Delhi - Those Times and Lives - 5

(Continued excerpts from The Last Mughal by William Dalrymple)

For Sir Thomas Metcalfe, a little to the south at the Residency offices of Ludlow Castle in the Civil Lines, the day's work was also nearly done: his various meetings were finished, the queries from the kotwal and courts were answered, his letters were written, and the news from the Palace had been studied, summarised and forwarded to Agra and Calcutta.
Soon after 1pm, as Sir Thomas was heading back to Metcalfe House in his carriage, his day's work completed, things were just beginning to stir in the Red Fort.
The City Of Delhi - 1850s (picture from www.columbia.edu)
Zafar was quite capable of rising early if a hunting expedition was in store but after a mushaira or a mehfil, he preferred to lie long abed.His day would begin with 'the arrival of the water women coming bearing silver basin and silver water pots. Morning prayers would follow, after which Dr Chaman Lal was on hand to rub olive oil in to Zafar's feet. A light breakfast followed during which the metre and rhyme pattern for the evening's mushaira might be discussed. Then Zafar would take a quick round of the Palace, escorted by his troupe of Abyssinian, Turkish and Tartar women guards, all of whom wore male military dress and were armed with bows and a quiver of arrows.
Afterwards, Zafar would attend to petitions, receive visits and gifts from his gardeners, shikaris and fishermen, administer justice; and then receive his ustad Zauq, who would help correct his latest verses. Occasionally, he might also receive his own pupils for composition and help correct their verses. 'Zafar was madly in love with poetry'.
A serious princely education at this period put great stress on the study of logic, philosophy, mathematics, astronomy, law and medicine.

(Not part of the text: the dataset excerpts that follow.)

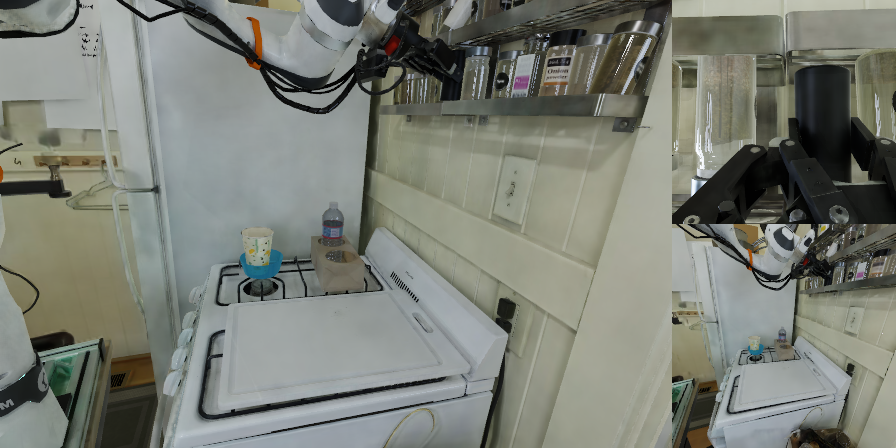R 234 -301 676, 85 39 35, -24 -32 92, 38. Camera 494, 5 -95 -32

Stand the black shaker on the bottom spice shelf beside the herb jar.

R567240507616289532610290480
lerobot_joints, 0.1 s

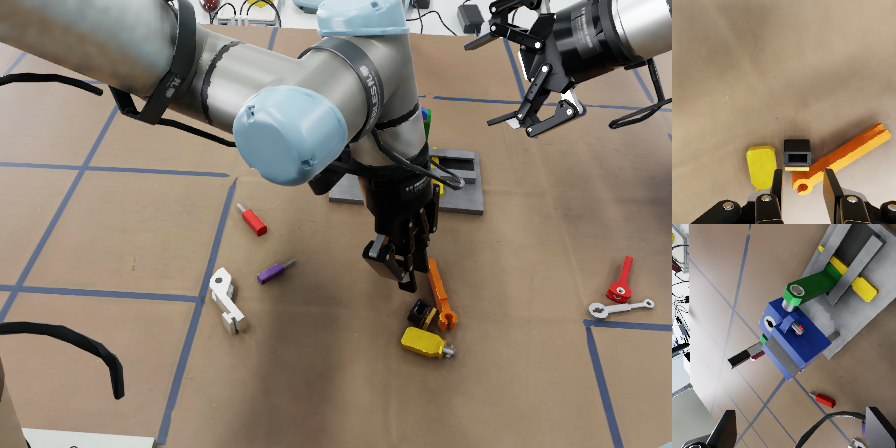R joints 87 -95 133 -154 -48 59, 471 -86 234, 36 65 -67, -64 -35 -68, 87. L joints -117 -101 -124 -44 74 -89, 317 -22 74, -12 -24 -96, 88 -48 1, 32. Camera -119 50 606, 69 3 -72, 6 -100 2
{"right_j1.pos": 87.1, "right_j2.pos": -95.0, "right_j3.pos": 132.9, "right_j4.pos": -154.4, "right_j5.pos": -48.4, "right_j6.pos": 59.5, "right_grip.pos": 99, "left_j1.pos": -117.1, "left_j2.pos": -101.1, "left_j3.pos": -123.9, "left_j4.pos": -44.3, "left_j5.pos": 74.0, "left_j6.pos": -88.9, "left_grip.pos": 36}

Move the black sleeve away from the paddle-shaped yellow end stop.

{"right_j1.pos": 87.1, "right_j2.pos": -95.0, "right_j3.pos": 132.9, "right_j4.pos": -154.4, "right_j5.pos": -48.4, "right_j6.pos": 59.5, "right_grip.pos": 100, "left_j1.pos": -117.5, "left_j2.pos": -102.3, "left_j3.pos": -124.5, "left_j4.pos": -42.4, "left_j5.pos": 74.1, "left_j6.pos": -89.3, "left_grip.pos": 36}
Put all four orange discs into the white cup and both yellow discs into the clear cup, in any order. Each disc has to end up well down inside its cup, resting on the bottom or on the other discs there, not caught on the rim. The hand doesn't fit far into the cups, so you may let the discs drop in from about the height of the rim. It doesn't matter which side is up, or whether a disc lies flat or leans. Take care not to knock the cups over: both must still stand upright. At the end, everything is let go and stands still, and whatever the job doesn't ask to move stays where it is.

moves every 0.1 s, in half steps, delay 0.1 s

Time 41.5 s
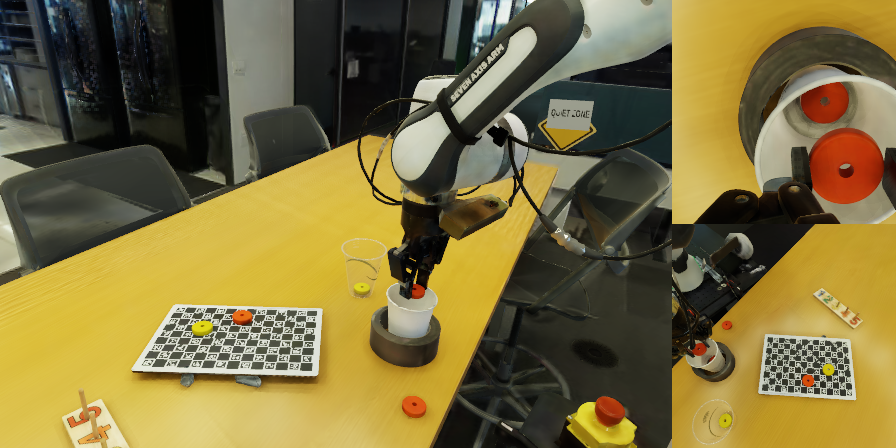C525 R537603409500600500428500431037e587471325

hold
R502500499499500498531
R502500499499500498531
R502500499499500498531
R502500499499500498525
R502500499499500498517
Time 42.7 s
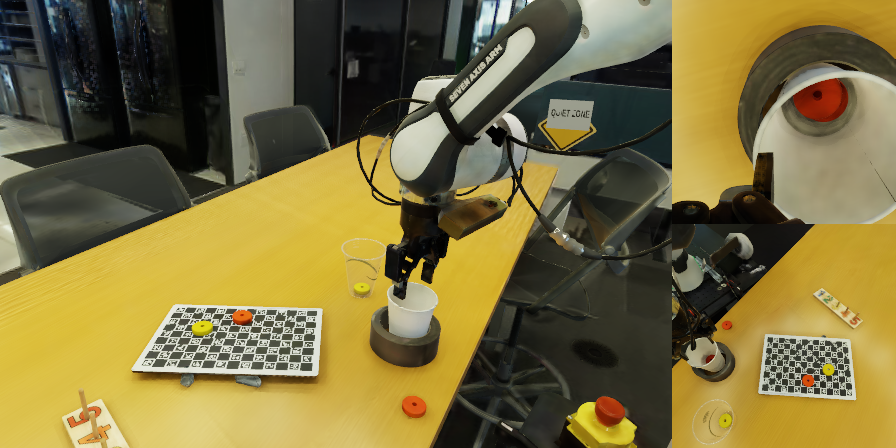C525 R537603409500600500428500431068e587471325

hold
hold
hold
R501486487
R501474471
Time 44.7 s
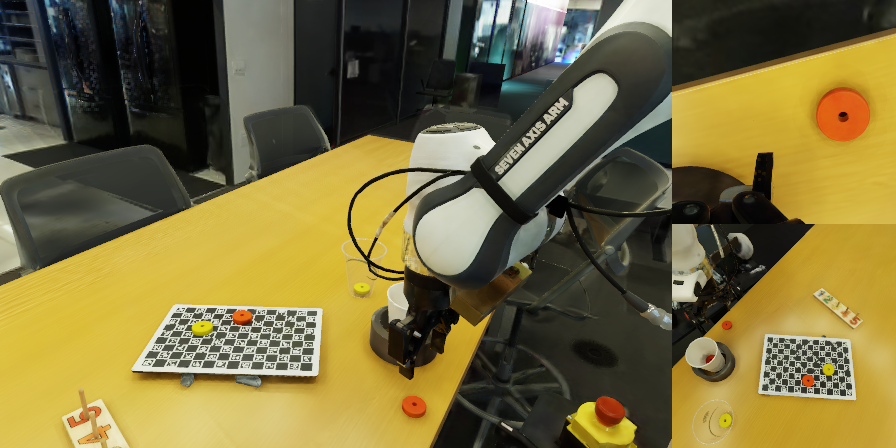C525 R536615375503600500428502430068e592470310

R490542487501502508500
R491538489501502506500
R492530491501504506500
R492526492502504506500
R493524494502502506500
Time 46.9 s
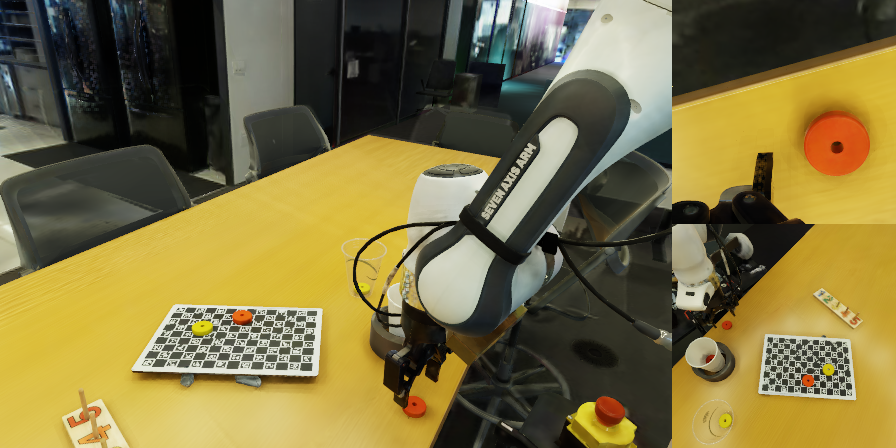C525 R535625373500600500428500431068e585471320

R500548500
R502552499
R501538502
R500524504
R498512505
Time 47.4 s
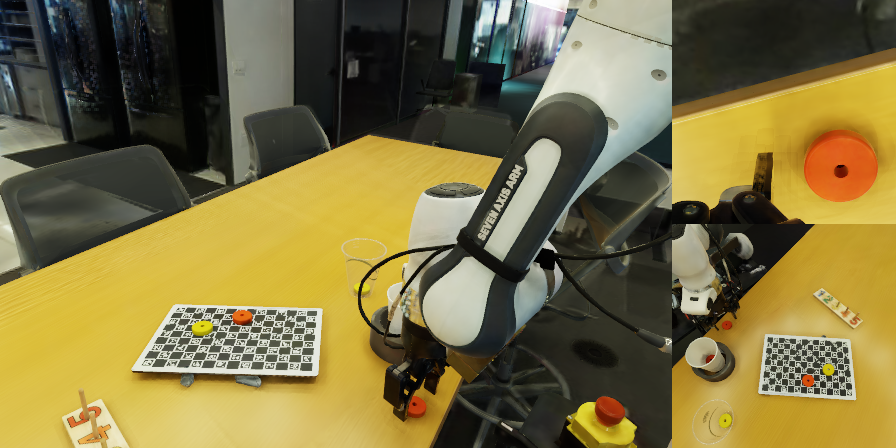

It was also expected, as in the courts of Renaissance Europe, that any truly civilised prince should be able to compose verse.
In his youth, Zafar was himself fluent in Urdu, Arabic and Persian, but had also mastered Brij Bhasha and Punjabi sufficiently to write verse in both. He was also, in his youth, a renowned rider, swordsman and archer and remained a crack shot with a rifle in to old age.
Breakfast in the Red Fort would often coincide with the light tiffin lunch served at 1pm in the cantonment.
For three hours, during seven months of the year, the Delhi afternoon heat emptied the streets, leaving them deserted: a blazing white midnight clearing the lanes and galis, and hushing the city in to uncharacteristic silence. In the cantonments, the sweating young soldiers tossed and turned on their beds, shouting to the punkah-wallah outside to pull harder.
In the city, however, inside the cool shade of the courtyards of the high-ceilinged havelis, life would continue as normal: the khas screens made of fragrant grass would be soaked in scented water and then raised over the arcades of cusped arches; beautifully woven shamianas would be raised in the projecting eves of the baradari pavilions. Those who had cool underground tehkhanas would retreat there, to continue uninterrupted the day's chores - sewing, letter writing and teaching the smaller children - and pleasures - smoking and playing cards, pachchisi and chess.
It was only towards late afternoon, around five o'clock, that things began to stir above ground and life returned to Delhi streets. The bhistis would be the first out, emptying their goatskins of water on the dust and chaff covering the roads; in their booths, the paan-wallahs would begin preparing their betel leaves; the kakkar-wallah or hookah-man would begin roaming the dhabas; the opium shops would soon be doing good business too. In the sufi shrines, the pace would also quicken, as the thin stream of afternoon devotees thickened to the crowds of evening, as the thin stream of afternoon devotees thickened to the crowds of evening,as the rose-petal sellers in the lanes near by woke from their squatting slumbers, and the qawwals with their tablas and harmoniums struck up the qawwalis: Allah hoo, Allah hoo, Allah hoo..."
Zafar, meanwhile, was settling down to his favourite early evening occupation of watching his elephants being bathed in the river below his apartment or looking at the fishermen at work. This was followed by an evening of airing among the orange trees of the Palace gardens, sometimes on foot but usually in a palanquin. Occassionally, when Zafar was feeling energetic, he would descend to the riverbank and go fishing, or spend the evening flying kites on the sand near Salimgarh. Sometimes he would send for Ghalib to keep him company and entertain him, though Ghalib did not much enjoy being an attentive courtier and found the whole  experience fatiguing.
(Continued..)

Also in the series:
Delhi - Those Times and Lives - 1   
Delhi - Those Times and Lives - 2
Delhi - Those Times and Lives - 3
Delhi - Those Times and Lives - 4

Sunday, August 22, 2010

दवा-दारु

"दवा-दारु" का इस से बेहतर नमूना आप को शायद ही कहीं मिले! हमारे मिलेनियम सिटी गुडगाँव की जय!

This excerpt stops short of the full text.